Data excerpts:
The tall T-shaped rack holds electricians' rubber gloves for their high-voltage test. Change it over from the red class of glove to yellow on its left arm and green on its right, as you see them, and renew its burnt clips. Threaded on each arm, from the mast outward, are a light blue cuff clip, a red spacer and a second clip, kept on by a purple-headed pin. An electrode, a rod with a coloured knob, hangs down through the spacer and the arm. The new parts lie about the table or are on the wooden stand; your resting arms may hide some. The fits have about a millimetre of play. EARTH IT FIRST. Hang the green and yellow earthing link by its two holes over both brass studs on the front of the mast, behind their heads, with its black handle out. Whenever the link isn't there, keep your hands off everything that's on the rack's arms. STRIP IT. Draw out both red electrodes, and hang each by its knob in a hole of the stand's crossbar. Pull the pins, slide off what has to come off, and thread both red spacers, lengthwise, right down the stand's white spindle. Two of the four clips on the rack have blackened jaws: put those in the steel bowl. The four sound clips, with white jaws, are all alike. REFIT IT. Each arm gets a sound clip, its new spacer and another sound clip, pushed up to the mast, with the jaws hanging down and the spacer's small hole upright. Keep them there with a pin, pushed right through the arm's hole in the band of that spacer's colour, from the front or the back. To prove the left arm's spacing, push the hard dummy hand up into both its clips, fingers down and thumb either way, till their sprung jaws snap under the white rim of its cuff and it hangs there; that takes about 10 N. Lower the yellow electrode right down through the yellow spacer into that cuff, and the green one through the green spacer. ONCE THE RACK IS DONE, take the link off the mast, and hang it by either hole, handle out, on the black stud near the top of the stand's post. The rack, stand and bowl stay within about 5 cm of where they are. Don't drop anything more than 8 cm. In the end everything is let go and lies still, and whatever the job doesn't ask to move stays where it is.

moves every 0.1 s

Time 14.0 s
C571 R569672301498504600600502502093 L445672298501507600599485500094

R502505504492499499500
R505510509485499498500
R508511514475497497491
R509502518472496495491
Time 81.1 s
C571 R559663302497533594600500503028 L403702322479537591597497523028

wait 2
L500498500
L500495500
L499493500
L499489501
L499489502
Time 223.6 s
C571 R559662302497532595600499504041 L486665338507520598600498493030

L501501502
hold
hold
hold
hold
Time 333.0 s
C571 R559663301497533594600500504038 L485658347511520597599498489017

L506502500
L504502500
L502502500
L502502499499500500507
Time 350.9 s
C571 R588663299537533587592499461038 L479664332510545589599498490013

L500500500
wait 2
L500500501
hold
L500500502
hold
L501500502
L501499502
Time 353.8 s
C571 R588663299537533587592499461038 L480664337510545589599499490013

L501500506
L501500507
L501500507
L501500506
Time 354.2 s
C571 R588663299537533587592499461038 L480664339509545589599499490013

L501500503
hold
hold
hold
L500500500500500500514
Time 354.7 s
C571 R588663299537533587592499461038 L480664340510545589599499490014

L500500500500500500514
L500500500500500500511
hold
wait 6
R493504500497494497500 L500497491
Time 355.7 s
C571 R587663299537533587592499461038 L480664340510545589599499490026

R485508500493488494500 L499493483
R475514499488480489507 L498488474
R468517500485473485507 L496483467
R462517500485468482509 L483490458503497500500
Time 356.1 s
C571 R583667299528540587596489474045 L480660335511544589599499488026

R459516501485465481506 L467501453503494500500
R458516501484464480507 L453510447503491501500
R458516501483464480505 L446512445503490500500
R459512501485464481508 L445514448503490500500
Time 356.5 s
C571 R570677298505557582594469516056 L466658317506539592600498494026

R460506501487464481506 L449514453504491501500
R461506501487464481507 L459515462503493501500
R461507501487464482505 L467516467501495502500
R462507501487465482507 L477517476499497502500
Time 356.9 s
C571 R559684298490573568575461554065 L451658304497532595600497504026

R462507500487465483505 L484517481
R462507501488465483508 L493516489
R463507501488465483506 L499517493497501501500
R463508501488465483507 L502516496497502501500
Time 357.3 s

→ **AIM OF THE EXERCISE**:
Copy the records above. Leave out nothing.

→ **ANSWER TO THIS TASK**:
The tall T-shaped rack holds electricians' rubber gloves for their high-voltage test. Change it over from the red class of glove to yellow on its left arm and green on its right, as you see them, and renew its burnt clips. Threaded on each arm, from the mast outward, are a light blue cuff clip, a red spacer and a second clip, kept on by a purple-headed pin. An electrode, a rod with a coloured knob, hangs down through the spacer and the arm. The new parts lie about the table or are on the wooden stand; your resting arms may hide some. The fits have about a millimetre of play. EARTH IT FIRST. Hang the green and yellow earthing link by its two holes over both brass studs on the front of the mast, behind their heads, with its black handle out. Whenever the link isn't there, keep your hands off everything that's on the rack's arms. STRIP IT. Draw out both red electrodes, and hang each by its knob in a hole of the stand's crossbar. Pull the pins, slide off what has to come off, and thread both red spacers, lengthwise, right down the stand's white spindle. Two of the four clips on the rack have blackened jaws: put those in the steel bowl. The four sound clips, with white jaws, are all alike. REFIT IT. Each arm gets a sound clip, its new spacer and another sound clip, pushed up to the mast, with the jaws hanging down and the spacer's small hole upright. Keep them there with a pin, pushed right through the arm's hole in the band of that spacer's colour, from the front or the back. To prove the left arm's spacing, push the hard dummy hand up into both its clips, fingers down and thumb either way, till their sprung jaws snap under the white rim of its cuff and it hangs there; that takes about 10 N. Lower the yellow electrode right down through the yellow spacer into that cuff, and the green one through the green spacer. ONCE THE RACK IS DONE, take the link off the mast, and hang it by either hole, handle out, on the black stud near the top of the stand's post. The rack, stand and bowl stay within about 5 cm of where they are. Don't drop anything more than 8 cm. In the end everything is let go and lies still, and whatever the job doesn't ask to move stays where it is.

moves every 0.1 s

Time 14.0 s
C571 R569672301498504600600502502093 L445672298501507600599485500094

R502505504492499499500
R505510509485499498500
R508511514475497497491
R509502518472496495491
Time 81.1 s
C571 R559663302497533594600500503028 L403702322479537591597497523028

wait 2
L500498500
L500495500
L499493500
L499489501
L499489502
Time 223.6 s
C571 R559662302497532595600499504041 L486665338507520598600498493030

L501501502
hold
hold
hold
hold
Time 333.0 s
C571 R559663301497533594600500504038 L485658347511520597599498489017

L506502500
L504502500
L502502500
L502502499499500500507
Time 350.9 s
C571 R588663299537533587592499461038 L479664332510545589599498490013

L500500500
wait 2
L500500501
hold
L500500502
hold
L501500502
L501499502
Time 353.8 s
C571 R588663299537533587592499461038 L480664337510545589599499490013

L501500506
L501500507
L501500507
L501500506
Time 354.2 s
C571 R588663299537533587592499461038 L480664339509545589599499490013

L501500503
hold
hold
hold
L500500500500500500514
Time 354.7 s
C571 R588663299537533587592499461038 L480664340510545589599499490014

L500500500500500500514
L500500500500500500511
hold
wait 6
R493504500497494497500 L500497491
Time 355.7 s
C571 R587663299537533587592499461038 L480664340510545589599499490026

R485508500493488494500 L499493483
R475514499488480489507 L498488474
R468517500485473485507 L496483467
R462517500485468482509 L483490458503497500500
Time 356.1 s
C571 R583667299528540587596489474045 L480660335511544589599499488026

R459516501485465481506 L467501453503494500500
R458516501484464480507 L453510447503491501500
R458516501483464480505 L446512445503490500500
R459512501485464481508 L445514448503490500500
Time 356.5 s
C571 R570677298505557582594469516056 L466658317506539592600498494026

R460506501487464481506 L449514453504491501500
R461506501487464481507 L459515462503493501500
R461507501487464482505 L467516467501495502500
R462507501487465482507 L477517476499497502500
Time 356.9 s
C571 R559684298490573568575461554065 L451658304497532595600497504026

R462507500487465483505 L484517481
R462507501488465483508 L493516489
R463507501488465483506 L499517493497501501500
R463508501488465483507 L502516496497502501500
Time 357.3 s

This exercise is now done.